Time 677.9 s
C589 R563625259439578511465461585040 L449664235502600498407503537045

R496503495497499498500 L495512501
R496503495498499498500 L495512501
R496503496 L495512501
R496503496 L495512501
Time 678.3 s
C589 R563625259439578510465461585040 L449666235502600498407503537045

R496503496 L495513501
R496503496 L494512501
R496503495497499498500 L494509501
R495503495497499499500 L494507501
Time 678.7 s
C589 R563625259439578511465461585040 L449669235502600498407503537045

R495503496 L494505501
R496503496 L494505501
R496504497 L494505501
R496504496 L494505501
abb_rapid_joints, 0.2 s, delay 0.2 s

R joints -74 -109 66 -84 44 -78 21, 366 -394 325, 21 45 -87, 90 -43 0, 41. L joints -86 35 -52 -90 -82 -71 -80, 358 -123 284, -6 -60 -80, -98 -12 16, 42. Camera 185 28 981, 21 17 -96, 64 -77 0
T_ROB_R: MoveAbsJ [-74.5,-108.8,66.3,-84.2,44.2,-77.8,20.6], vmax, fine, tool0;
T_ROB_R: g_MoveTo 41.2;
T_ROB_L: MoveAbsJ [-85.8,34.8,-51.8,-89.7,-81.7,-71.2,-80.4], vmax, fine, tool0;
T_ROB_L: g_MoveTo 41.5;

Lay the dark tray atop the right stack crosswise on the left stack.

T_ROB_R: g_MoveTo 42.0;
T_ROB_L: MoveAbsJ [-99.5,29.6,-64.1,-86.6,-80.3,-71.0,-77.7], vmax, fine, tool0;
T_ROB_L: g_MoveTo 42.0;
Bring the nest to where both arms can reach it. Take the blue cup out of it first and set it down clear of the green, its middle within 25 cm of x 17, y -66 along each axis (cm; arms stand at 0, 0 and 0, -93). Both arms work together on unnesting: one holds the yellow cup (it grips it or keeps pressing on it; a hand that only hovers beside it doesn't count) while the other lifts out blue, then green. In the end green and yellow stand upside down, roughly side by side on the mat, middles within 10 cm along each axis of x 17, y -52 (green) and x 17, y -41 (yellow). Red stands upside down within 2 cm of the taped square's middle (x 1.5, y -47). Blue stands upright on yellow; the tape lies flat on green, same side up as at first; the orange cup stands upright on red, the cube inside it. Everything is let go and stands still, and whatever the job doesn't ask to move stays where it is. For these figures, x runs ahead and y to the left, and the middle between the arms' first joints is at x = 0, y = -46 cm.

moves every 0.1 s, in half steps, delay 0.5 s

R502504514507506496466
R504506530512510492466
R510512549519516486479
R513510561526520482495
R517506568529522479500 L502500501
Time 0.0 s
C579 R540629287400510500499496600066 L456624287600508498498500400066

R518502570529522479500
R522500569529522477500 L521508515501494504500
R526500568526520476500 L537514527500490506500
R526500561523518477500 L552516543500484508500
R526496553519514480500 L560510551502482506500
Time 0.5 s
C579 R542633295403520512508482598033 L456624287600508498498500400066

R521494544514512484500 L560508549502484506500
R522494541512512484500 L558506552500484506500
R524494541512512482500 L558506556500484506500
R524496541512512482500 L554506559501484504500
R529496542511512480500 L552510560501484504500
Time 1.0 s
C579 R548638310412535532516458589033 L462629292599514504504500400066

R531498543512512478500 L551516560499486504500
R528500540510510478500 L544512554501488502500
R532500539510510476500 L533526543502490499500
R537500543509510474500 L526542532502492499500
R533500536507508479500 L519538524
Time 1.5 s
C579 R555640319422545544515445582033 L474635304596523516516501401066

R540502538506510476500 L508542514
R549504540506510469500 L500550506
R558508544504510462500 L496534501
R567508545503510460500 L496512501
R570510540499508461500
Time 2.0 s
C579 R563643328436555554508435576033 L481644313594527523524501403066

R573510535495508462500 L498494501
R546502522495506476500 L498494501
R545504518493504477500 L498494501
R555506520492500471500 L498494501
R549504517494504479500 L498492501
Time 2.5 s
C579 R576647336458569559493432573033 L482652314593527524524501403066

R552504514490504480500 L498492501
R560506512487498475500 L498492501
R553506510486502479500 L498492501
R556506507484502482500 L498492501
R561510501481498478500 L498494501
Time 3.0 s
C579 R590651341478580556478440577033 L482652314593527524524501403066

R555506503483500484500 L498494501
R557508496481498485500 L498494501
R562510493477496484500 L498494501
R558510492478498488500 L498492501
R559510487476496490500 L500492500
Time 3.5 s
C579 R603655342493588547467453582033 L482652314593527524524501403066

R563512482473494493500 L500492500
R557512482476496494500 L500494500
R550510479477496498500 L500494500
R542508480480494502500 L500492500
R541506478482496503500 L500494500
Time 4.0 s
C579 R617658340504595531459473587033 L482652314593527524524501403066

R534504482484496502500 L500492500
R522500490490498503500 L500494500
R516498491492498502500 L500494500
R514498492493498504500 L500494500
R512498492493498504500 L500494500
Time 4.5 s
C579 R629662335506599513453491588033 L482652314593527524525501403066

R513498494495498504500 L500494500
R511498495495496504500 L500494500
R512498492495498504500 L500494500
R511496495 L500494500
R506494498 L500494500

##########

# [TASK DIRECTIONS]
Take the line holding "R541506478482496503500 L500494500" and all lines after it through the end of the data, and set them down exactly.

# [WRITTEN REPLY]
R541506478482496503500 L500494500
Time 4.0 s
C579 R617658340504595531459473587033 L482652314593527524524501403066

R534504482484496502500 L500492500
R522500490490498503500 L500494500
R516498491492498502500 L500494500
R514498492493498504500 L500494500
R512498492493498504500 L500494500
Time 4.5 s
C579 R629662335506599513453491588033 L482652314593527524525501403066

R513498494495498504500 L500494500
R511498495495496504500 L500494500
R512498492495498504500 L500494500
R511496495 L500494500
R506494498 L500494500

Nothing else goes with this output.